第11話 エアストライク

 『それで、どうやってハルピーを殲滅するの?』


 方針が逃走から徹底抗戦へと切り替わった時、現実的な話題を持ち出したのはついだった。ジャコジャコと相変わらず銃のコッキングレバーを動かしている音が聞こえるが、声はいたって冷静だ。


 ノリと勢いでやるやると言ったくせにと彼女のあからさまな態度に千景は口を尖らせるが、しかしなくてはならない着眼点だ。一旦、竟の言動の不一致には目をつむり、視線を前方のハルピーへと戻した。


 ハルピーの群れ、それまでは粒のように見えていたはずなのに、いつの間にかもうその仮面の先端部にある焦点が合わない両目の挙動までつぶさに把握できる距離まで迫っていた。人の手に似た両足を小刻みにわちゃわちゃと振り回し、同じくらいバサバサと汚い両翼を羽ばたかせるその姿はさながら、雲上のゴブリンのようだった。


 いっそ彼らが発する不快な怪音まで聞こえてきそうで心底嫌になる。きっと、間近にいる朱燈達は真正面から、あの人の声に似た鳴き声を聞いているのだろう。


 オウムやインコをはじめ、人の声を真似する鳥類というのは一定数、存在するが、ハルピーの鳴き声はそれとは違う。似せるつもりもなければ、似せているつもりもない。ただただ不快な人に似た声、断末魔とも苦悩の喘ぎとも形容できるとにかく不愉快に人をさせる鳴き声を彼らは発する。


 一説には死者の嘆きの声だ、とする学者もいるが根拠は薄弱で、冗句の類にもなりはしない。なにより、声を聞いているだけでふつふつと怒りが湧き上がる。そういう生物のそういう煽りにしか聞こえないのだ。


 絵物語に登場するゴブリンと同じで、半端な知性があるからそんな声を出すのだろう。群れているという圧倒的な優位があるからハルピーはギャギャと鳴く。


 現状、視界を埋め尽くさんばかりのハルピーの群れは計器に不備がなければ200を超え、300に迫る。早々見られる光景ではない。


 「スウォーム現象」


 パンドワゴン効果に似た21世紀ごろから提唱された集合効果。パンドワゴン効果は行列を見たら、人気店なのでは、と考える人の習性を利用する効果である一方、スウォーム現象は群れの中にいる司令塔が群体を統率するため、一種のフェロモンあるいは波を発する機能を獲得するという現象だ。


 別名をスイミー現象と呼ぶ。旧来は魚群が集まる理由とか、鳥がどのようにして群れるのか、という謎を解明するだけの現象だったが、フォールン発生以後はその特異な生態を説明する言葉として使われている。


 上位個体への絶対服従という逃れられない縛鎖という意味で、スウォーム現象は使われる。
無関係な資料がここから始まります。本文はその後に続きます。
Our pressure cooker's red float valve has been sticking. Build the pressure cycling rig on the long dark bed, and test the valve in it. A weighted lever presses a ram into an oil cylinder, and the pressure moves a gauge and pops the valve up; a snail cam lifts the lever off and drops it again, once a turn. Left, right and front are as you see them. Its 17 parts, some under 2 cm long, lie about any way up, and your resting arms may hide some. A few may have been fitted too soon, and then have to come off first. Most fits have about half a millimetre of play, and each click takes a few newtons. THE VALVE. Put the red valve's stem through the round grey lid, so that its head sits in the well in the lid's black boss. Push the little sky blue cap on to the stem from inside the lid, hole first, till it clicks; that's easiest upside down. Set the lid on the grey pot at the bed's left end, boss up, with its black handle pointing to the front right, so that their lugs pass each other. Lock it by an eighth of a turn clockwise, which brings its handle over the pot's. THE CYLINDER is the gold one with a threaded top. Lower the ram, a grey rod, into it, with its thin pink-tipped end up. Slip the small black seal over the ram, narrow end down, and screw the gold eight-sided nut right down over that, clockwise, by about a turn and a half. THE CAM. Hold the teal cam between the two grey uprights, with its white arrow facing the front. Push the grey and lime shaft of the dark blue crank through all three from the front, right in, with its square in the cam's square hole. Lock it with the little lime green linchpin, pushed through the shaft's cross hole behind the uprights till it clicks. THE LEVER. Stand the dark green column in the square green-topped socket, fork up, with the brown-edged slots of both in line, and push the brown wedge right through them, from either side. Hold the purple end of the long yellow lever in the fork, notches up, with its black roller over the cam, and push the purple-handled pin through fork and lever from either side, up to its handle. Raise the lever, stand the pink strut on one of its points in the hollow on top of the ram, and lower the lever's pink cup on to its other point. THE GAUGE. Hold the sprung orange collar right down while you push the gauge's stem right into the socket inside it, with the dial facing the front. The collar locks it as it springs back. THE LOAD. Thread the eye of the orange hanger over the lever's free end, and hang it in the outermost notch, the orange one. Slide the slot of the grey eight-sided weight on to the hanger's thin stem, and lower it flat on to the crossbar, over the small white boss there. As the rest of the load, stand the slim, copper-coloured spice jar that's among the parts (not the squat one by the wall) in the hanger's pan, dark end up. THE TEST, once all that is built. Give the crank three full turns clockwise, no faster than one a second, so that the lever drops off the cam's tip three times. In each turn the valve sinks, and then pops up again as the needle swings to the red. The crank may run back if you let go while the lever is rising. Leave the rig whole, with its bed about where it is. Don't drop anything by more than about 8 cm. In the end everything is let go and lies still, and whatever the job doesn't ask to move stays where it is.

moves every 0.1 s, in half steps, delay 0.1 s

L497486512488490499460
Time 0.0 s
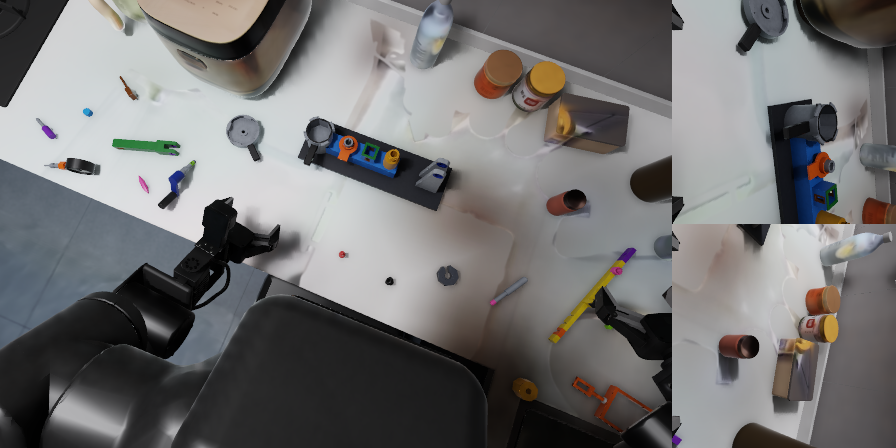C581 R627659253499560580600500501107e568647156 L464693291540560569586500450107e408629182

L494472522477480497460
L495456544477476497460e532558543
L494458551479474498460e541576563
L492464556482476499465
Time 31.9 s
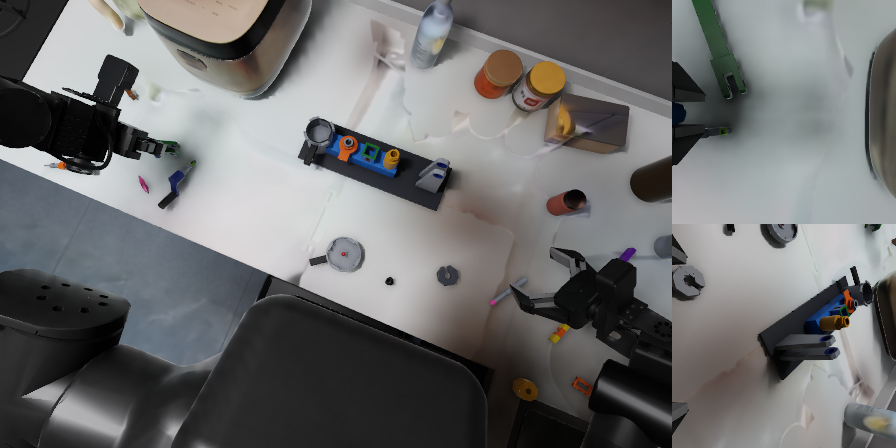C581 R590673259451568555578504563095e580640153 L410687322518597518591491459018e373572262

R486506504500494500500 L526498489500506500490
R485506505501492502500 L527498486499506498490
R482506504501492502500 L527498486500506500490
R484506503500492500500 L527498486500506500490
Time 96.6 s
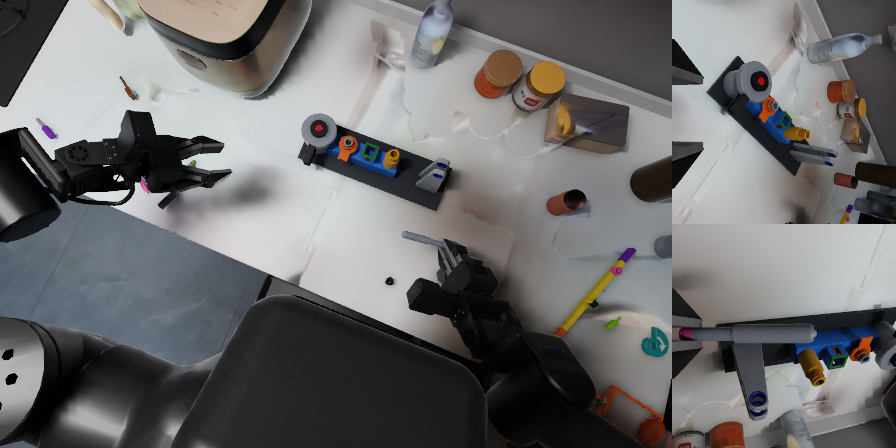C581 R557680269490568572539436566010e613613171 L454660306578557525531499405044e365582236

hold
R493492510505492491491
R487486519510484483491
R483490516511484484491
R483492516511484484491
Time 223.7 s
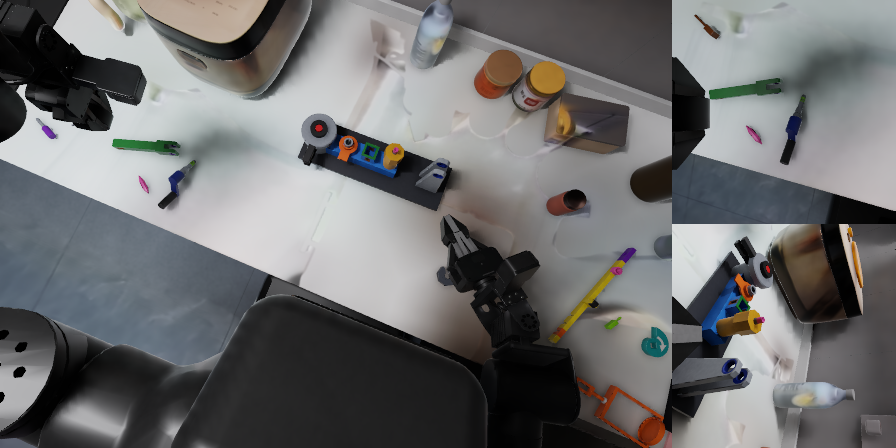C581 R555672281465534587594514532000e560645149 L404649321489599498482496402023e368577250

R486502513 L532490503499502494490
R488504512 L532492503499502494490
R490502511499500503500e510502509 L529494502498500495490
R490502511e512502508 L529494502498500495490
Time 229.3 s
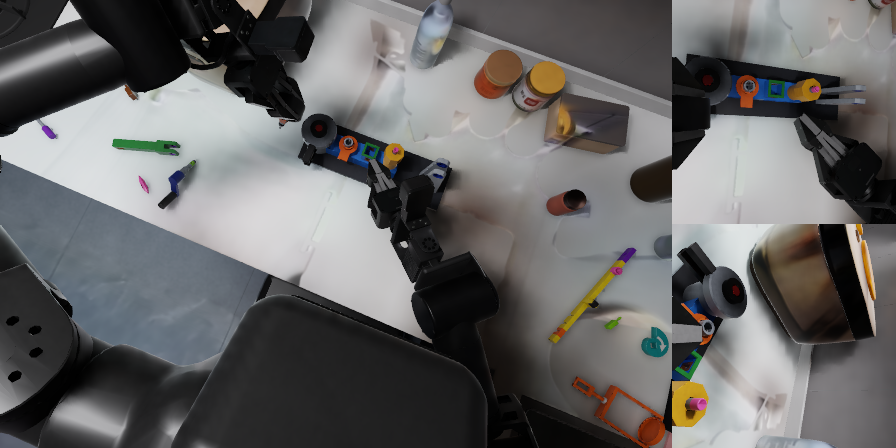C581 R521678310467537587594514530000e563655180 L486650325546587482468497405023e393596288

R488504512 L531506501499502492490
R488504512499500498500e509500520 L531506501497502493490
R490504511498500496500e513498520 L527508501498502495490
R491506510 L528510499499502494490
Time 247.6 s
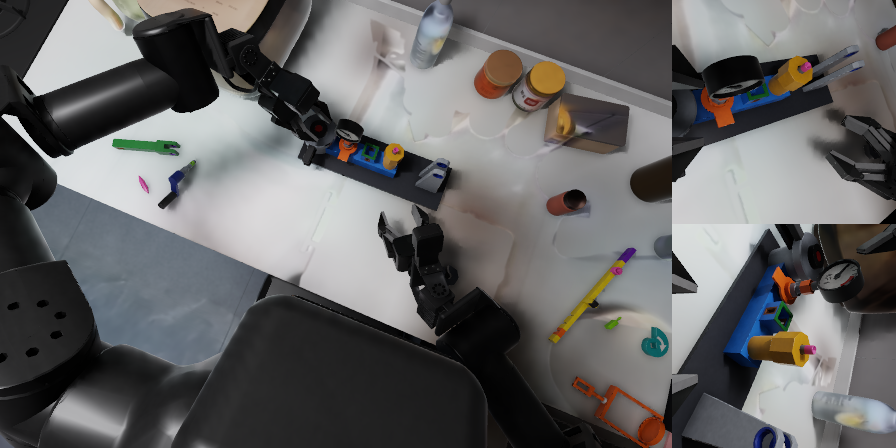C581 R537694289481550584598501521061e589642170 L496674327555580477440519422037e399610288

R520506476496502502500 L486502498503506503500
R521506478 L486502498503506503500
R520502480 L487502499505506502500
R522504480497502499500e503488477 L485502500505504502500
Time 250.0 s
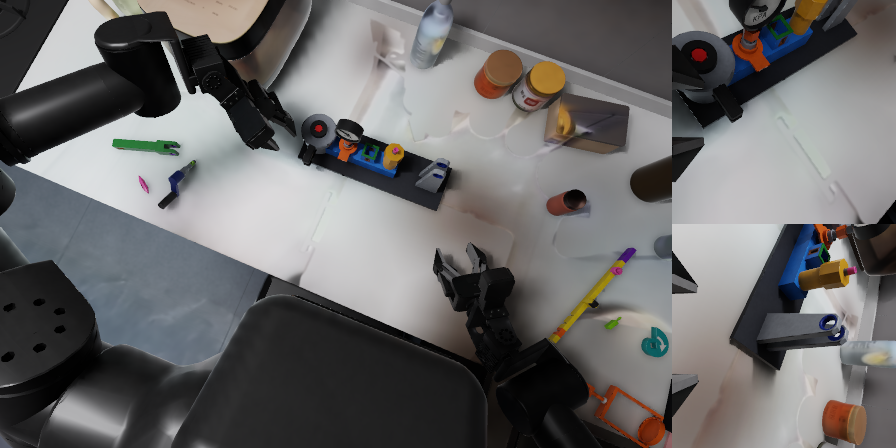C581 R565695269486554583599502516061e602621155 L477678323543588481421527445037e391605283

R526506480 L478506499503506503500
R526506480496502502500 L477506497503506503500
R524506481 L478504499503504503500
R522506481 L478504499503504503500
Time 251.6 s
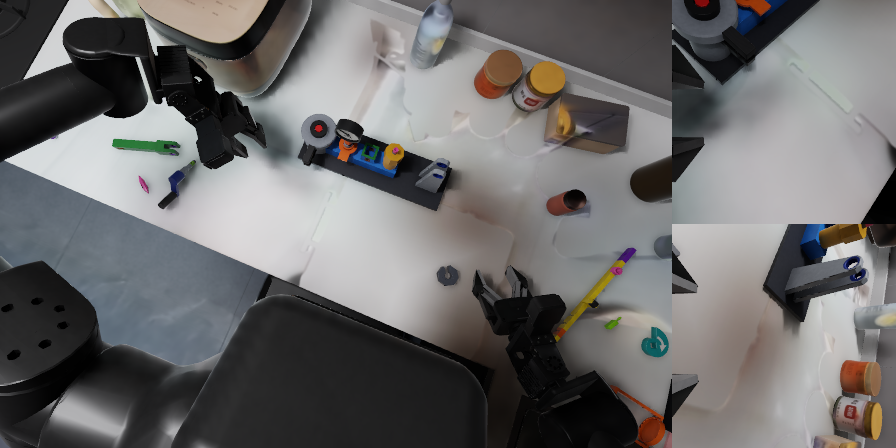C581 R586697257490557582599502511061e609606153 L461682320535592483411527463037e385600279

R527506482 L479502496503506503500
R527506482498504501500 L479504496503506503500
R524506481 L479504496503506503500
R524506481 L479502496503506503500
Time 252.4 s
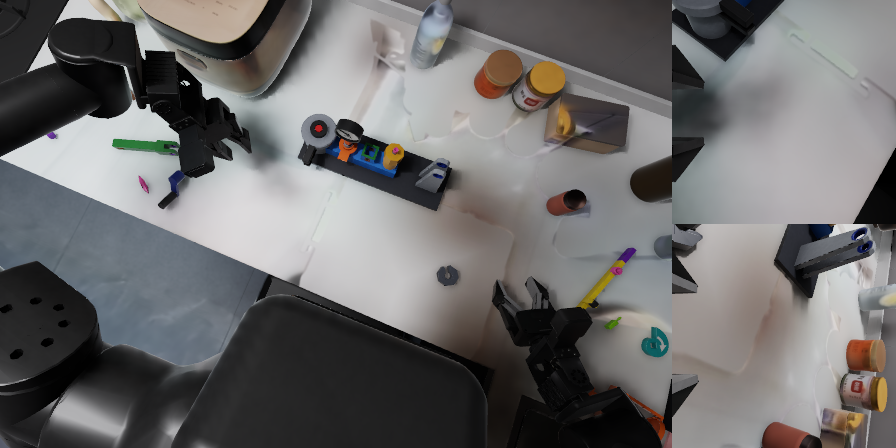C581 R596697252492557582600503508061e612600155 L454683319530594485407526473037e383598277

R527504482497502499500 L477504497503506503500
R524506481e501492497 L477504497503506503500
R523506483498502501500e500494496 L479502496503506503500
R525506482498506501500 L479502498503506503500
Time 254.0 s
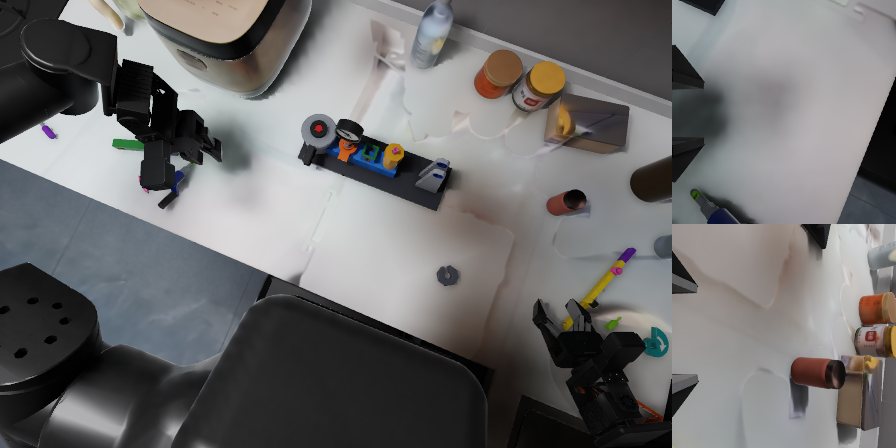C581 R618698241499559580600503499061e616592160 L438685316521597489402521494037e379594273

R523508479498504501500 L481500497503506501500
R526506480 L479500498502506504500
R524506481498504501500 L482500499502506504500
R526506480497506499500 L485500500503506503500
群れの絶対のリーダーによる統治、一種の独裁体制を説明することができるからだ。


 ハルピーの上位種、ヘルン。ハルピーがフォールン化を進行させた末の産物。その声にはハルピーの脳を活性化させる作用があり、呼び寄せ、操ることができる。群体に突如として現れた統率者、それは群れを堅固にする重要なファクターだ。逆を言えば、群れのリーダーを失った生物というのはひどく脆い。


 「現状、すべてのハルピーを殲滅するのは難しい。戦車砲でも持ってくるなら話は別だけどな」


 『格納庫にそーゆうのはなかった』


 「あれば使ってるからな。となると、取れる手段は限られる」


 視線を手元の電子端末へ落とし、千景は一瞬沈黙する。なるべく言葉を咀嚼し、そしてため息混じりに吐き出す彼の舌は重く、喉はどうしようもなく乾いていた。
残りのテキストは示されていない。